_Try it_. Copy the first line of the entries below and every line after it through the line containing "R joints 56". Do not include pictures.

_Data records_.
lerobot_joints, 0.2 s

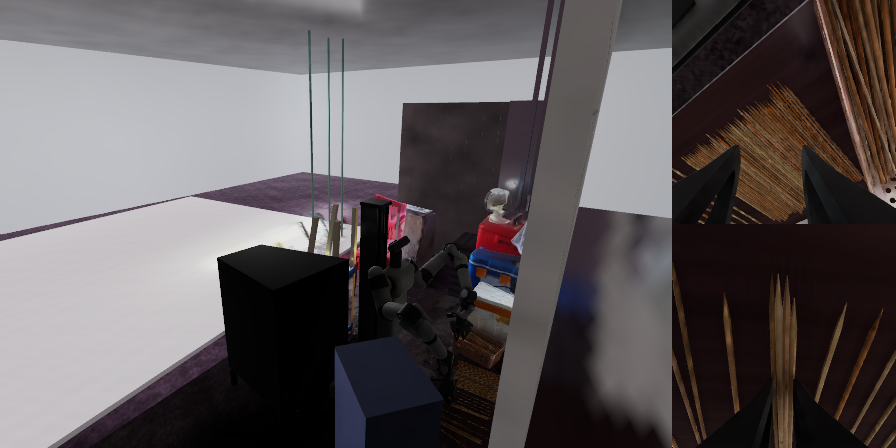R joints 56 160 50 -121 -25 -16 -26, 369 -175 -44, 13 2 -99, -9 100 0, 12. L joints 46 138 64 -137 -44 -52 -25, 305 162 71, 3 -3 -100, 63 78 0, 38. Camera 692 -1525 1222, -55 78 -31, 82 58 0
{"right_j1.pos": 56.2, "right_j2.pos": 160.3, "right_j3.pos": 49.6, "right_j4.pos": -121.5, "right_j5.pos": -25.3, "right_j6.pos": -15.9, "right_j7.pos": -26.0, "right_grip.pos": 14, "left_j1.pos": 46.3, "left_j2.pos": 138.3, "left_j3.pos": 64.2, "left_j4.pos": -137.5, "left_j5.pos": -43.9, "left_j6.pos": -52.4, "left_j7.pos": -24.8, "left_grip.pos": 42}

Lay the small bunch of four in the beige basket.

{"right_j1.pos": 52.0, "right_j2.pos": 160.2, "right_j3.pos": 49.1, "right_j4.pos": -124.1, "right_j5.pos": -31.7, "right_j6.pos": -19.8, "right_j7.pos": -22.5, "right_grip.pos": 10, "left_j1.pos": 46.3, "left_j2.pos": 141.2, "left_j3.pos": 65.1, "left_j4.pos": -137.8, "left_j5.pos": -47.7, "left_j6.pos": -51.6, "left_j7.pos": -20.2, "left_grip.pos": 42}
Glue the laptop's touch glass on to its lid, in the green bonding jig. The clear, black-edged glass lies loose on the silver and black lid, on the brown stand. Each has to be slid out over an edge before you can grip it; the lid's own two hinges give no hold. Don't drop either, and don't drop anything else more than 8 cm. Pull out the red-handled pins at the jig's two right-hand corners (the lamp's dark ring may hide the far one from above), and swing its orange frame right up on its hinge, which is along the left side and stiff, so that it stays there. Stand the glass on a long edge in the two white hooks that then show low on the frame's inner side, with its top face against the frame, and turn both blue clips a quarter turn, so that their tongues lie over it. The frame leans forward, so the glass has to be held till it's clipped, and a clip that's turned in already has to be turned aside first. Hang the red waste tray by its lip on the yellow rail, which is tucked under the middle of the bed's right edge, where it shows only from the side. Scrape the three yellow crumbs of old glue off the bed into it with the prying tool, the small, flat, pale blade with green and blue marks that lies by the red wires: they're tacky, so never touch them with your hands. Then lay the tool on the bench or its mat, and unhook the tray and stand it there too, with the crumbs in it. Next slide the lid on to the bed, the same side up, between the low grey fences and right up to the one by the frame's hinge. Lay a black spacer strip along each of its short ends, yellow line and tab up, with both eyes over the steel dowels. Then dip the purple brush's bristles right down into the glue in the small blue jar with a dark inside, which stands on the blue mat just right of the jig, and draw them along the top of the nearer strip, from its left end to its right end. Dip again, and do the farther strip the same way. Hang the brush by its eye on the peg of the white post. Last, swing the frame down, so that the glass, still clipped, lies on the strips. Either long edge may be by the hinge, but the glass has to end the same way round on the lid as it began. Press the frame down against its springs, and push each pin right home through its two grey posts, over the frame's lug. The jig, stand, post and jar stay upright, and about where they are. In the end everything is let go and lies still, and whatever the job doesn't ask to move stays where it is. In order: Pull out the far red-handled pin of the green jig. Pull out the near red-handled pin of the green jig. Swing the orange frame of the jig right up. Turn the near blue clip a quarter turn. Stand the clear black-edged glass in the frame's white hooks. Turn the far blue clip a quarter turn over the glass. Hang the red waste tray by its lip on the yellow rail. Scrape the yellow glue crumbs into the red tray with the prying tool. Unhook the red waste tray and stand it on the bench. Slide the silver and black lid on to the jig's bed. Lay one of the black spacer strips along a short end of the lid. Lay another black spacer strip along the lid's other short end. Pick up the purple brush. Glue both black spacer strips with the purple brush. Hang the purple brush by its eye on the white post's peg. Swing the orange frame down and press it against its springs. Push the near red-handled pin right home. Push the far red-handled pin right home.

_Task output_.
lerobot_joints, 0.2 s

R joints 56 160 50 -121 -25 -16 -26, 369 -175 -44, 13 2 -99, -9 100 0, 12. L joints 46 138 64 -137 -44 -52 -25, 305 162 71, 3 -3 -100, 63 78 0, 38. Camera 692 -1525 1222, -55 78 -31, 82 58 0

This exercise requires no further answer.